Keywords: multiple sclerosis, brain lesions, magnetic resonance, imaging, computer assessment
Introduction
Multiple Sclerosis (MS) is a chronic inflammatory disease of the central nervous system that affects more than 400,000 people in the US1 MRI is being used to detect MS lesions and to identify their temporal changes at regular follow-ups. Reliable identification of new or resolving lesions is important in making treatment decisions2. However, such an analysis poses a time-consuming challenge to the radiologist because of the high number of MR sequences and images required to fully assess temporal changes and the difficulty to make a side-by-side comparison of the same sequence at two time points. Small lesion changes can be difficult to identify, especially in heavy preexisting lesion burdens3,4. Software that can help identify temporal changes reliably in a time efficient and automated manner can have a significant clinical impact especially at centers with large MS clinics.
We have developed a computer-assisted detection (CAD) software tool to automatically co-register and subtract the images of the brain across two time points. CAD works with 3D isotropic high-resolution FLAIR images acquired with a Siemens 3T Verio scanner via a new protocol optimized for the visualization of MS lesions5. To help the neuroradiologist quickly identify and assess any change in MS lesions that may have occurred in the patient's brain, the software highlights the progressed or regressed lesions on the acquired images with a two-color code. We hypothesized that implementation of the CAD software in routine clinical use may aid neuroradiologists in evaluating the temporal change in brain MS lesions and shorten the assessment time. Thus, we compared the accuracy and duration of a software-assisted detection with a routine clinical report against the “reference standard” established by a panel of experts.
Materials and Methods
Patients and Database Acquisition
Our Institution Review Board approved the protocol of the study. Ninety-eight MR paired examinations from 88 patients (68 women, 20 men, mean age 43.5, age range 21-75) with a diagnosis of definite MS were randomly selected from our institution's PACS. These patients had been scanned between January 2009 and April 2010 using our multi-sequence MS protocol on a Siemens Verio 3T scanner (Siemens, Erlangen, Germany). The software system uses only one sequence, the 3D fluid-attenuated inversion recovery (FLAIR) (TR/TE = 5000/395 ms, TI = 1800 ms), which uses a field of view of 250 × 250 × 160 mm, and a matrix of 256 × 256 × 160, resulting in a near isotropic 1 × 1 × 1 mm voxel size.
CAD System
The software runs on a Linux workstation, and the only operation needed prior to running the software is to export the two time point DICOM studies through the network from any PACS workstation to the Linux station.

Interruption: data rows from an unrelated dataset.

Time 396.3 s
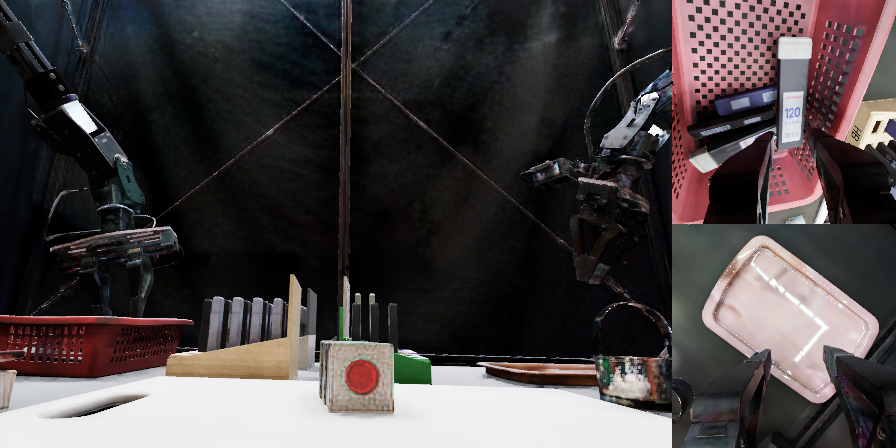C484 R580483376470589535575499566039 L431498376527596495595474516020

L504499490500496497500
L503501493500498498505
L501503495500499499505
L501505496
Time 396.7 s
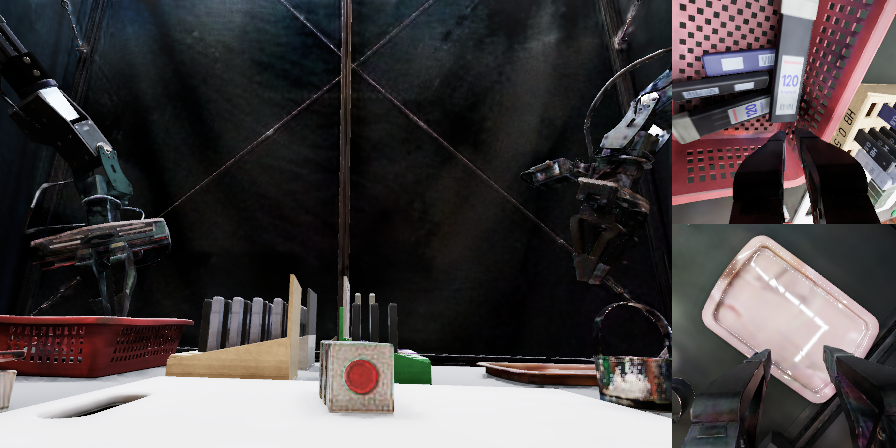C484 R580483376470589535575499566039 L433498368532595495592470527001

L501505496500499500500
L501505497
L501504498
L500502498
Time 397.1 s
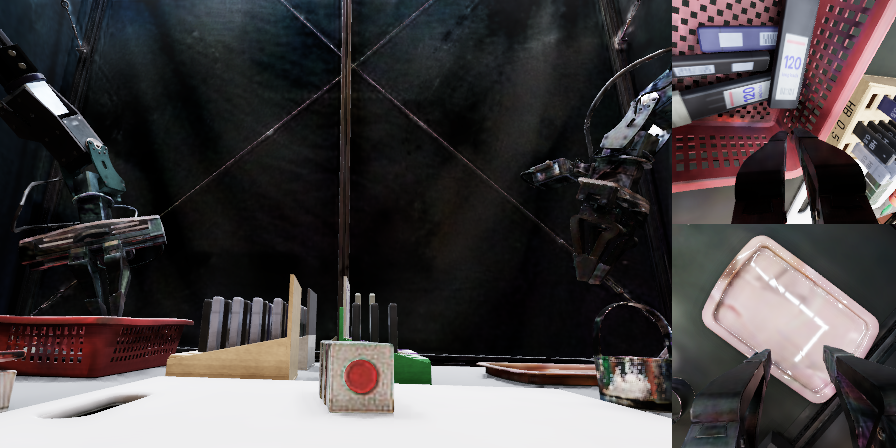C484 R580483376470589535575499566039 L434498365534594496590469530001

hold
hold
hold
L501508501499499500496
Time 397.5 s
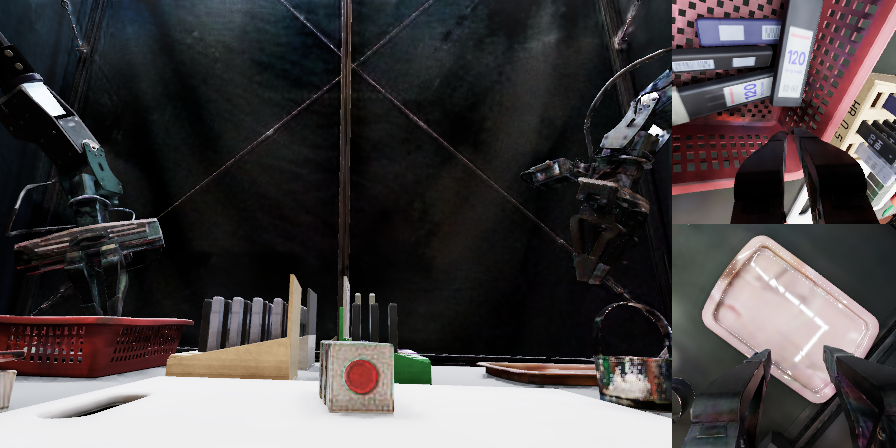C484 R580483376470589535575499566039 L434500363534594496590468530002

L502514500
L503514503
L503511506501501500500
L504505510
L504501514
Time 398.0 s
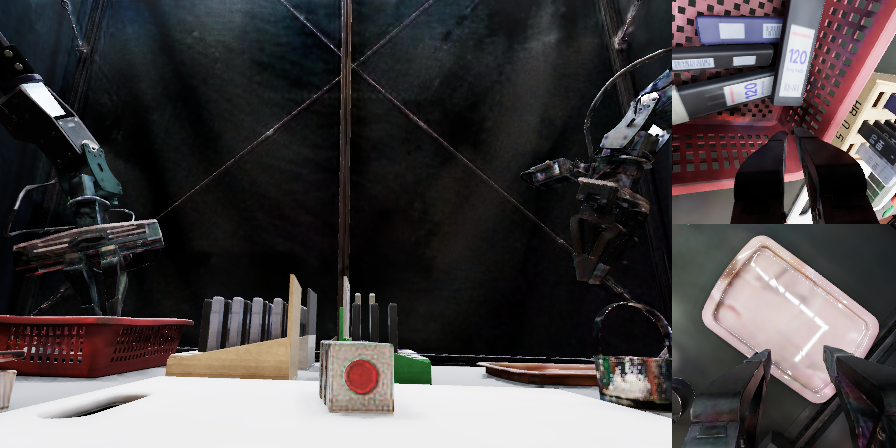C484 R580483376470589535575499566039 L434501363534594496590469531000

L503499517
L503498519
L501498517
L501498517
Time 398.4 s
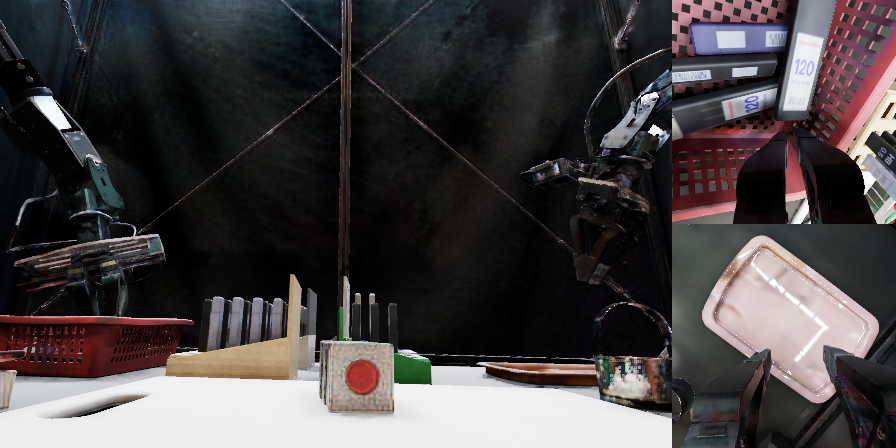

The software has a GUI console that allows the user to load the DICOM studies into the program and scroll through them, displays the patient's name and the study date, and has a graphical cropping tool that is used to remove unnecessary slices from the volumes. After cropping is performed, the user clicks on the “START” button to begin processing. The processing pipeline (Figure 1) starts with rigid registration of the “time 2” (follow-up study) data to the “time 1” (baseline study), followed by skull removal and inhomogeneity correction. The second phase is image subtraction and generation of candidate new or resolved lesions. The range of lesion intensities for a particular scan is estimated dynamically using linear regression with parameters that had been determined off-line during training. Based on intensity estimation, the software computes thresholds dynamically and applies them to the output of the subtraction operation to eliminate false positives. It then displays the results in the form of a scrollable axial volume with colored new and resolved lesion voxels superimposed on the “time 1” reference scan (Figure 2). Currently, the software takes about ten minutes to process a case on a workstation with an Intel core i7 processor, and 8 GB of RAM. The software has been previsously described5.
Figure 1.
Pre-processing pipeline. The software first performs co-registration of the time 2 volume, taking time 1 as the reference. Then skull removal is performed followed by bias field correction. The next step is image subtraction, which generates candidates for new lesions (red) and resolved lesions (green). Finally, a false positive removal step, based on intensity estimates both for normal lesions and normal structures is applied to increase specificity. In this example, the software found a resolved lesion in the right genu of the corpus callosum, and new lesions in the posterior periventricular white matter. Note that the skull is put back before visualization to maintain the visual “feel”.
Figure 2.
Results panel. This panel opens at the end of processing. The small images on the left represent the original time 1 and the co-registered time 2. The larger image on the right contains the 3D “lesions” flagged by the software (red for new and green for resolved) over the time 1 volume as background brain. The scrolling bar acts synchronically on the 3 volumes. In this example, the software found two new lesions, one adjacent to the right trigone, and another in the left peritrigonal region, and a resolved lesion in the right genu of the corpus callosum.
Study Design
The aim of the study was to compare the accuracy of the routine clinical radiological evaluation and software-aided only evaluation in the relation to the “ground truth”. At the time of acquisition, an attending neuroradiologist helped by a neuroradiology fellow (a radiologist who has completed at least four years of general radiology training and nine months of subspecialty neuroradiology training) evaluated the current study in comparison to the prior one, using all sequences available in PACS, but without assistance from the CAD software, and generated a clinical report. Independently, the same 98 studies with prior scans were assessed by one neuroradiology fellow with one year of subspecialty training, using only the software output. For the software assessment, the fellow used a form on which he reported new (or enlarging) and resolved (or improving) lesions detected by the software, and specified the location and the side of the brain involved. The image-processing component of the software had been completed prior to this evaluation, so the fellow needed only scroll through the display panel for the assessment. The fellow considered only the flagged (colored) regions on the results display panel that were located within the brain tissue. The reader ignored the perceived false positives located outside the brain, e.g. within skull, and entered only the perceived true positives on the form. The fellow had reasonable exposure to the software prior to the experiment. The duration of software-assisted interpretation was recorded for each case, but this time did not include the image processing time.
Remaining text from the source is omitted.